Ever since I started to do B12, I am not as exreamly pale as I used to, I have energy, I still have nerve damage to my right arm due to the pernicious anemia, but it is slowly going away.

Posted by anonymous on 5 May 2008

As an RD,CDE, I can certainly appreciate the advice to read the label. But as a human being, I can understand how someone who doe the same thing, day after day, sometimes several times per day might feel confident enough in their routine to make an accidental mistake. In addition, I work with an elderly, sometimes visually impaired population so mistakes can be even more of an issue. I think the bright red fingernail polish is a great idea, and I also think companies ought to make a clear label difference too. Anything that can be done to make mistakes less likely.

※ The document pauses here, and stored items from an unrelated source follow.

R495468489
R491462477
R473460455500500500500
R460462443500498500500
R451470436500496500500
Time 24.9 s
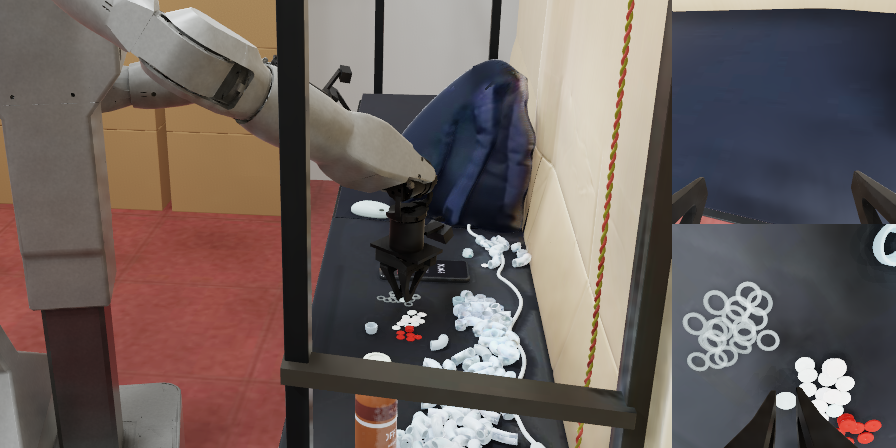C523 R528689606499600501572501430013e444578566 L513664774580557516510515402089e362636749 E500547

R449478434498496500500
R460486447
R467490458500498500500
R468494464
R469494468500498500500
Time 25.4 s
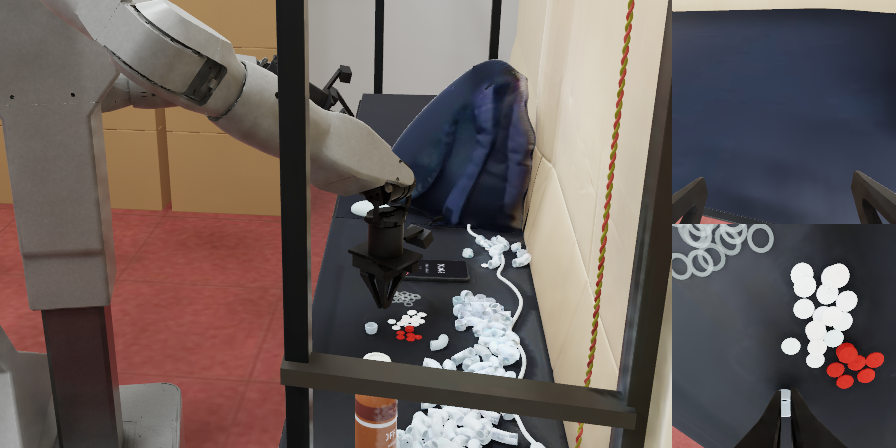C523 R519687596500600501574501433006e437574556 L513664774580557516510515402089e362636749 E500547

Posted by whimsy2 on 6 May 2008

I've been diabetic for 10 years, type 1 LADA and last night I had my first bottle mix-up mistake. I'm a pretty careful person, and I never expected to make this mistake, but I did. At the very moment I injected, I noticed the empty box (where I keep my insulins, in the refrigerator) and realized I'd just shot 9 units of Lantus instead of my dinner dose of 9 Humalog. So what did I do? I skipped the dinner dose of Humalog, and checked BG a few extra times, including at 2:30 a.m. Came out of it okay. But it was definitely a "whew!" moment. And any doc who thinks this doesn't happen isn't living in the real world.

Posted by anonymous on 15 May 2008

I am a diabetic that has also been diagnosed with pernicious anemia. I believe there are alot of diabetics out there that are too. It is an autoimmune issue like diabetes. I was extremely tired for years and had numbing in my feet but thought this was the progression of neuropathy due to the diabetes. My aunt, a type 1 diabetic (not blood related) almost died of b12 anemia. When I found out her symtoms, I asked my doctor to check my b12. My b12 level was 52. My doctor allows me to give myself b12 shots once a month. I feel alot better. Why hasn't this been uncovered before and why don't endocrinologists check for this. I feel like for the past 31yrs. of having diabetes I've had to pretty much self diagnose. It is too bad that I could have been feeling better for years and not had the neuropathy to such an extent.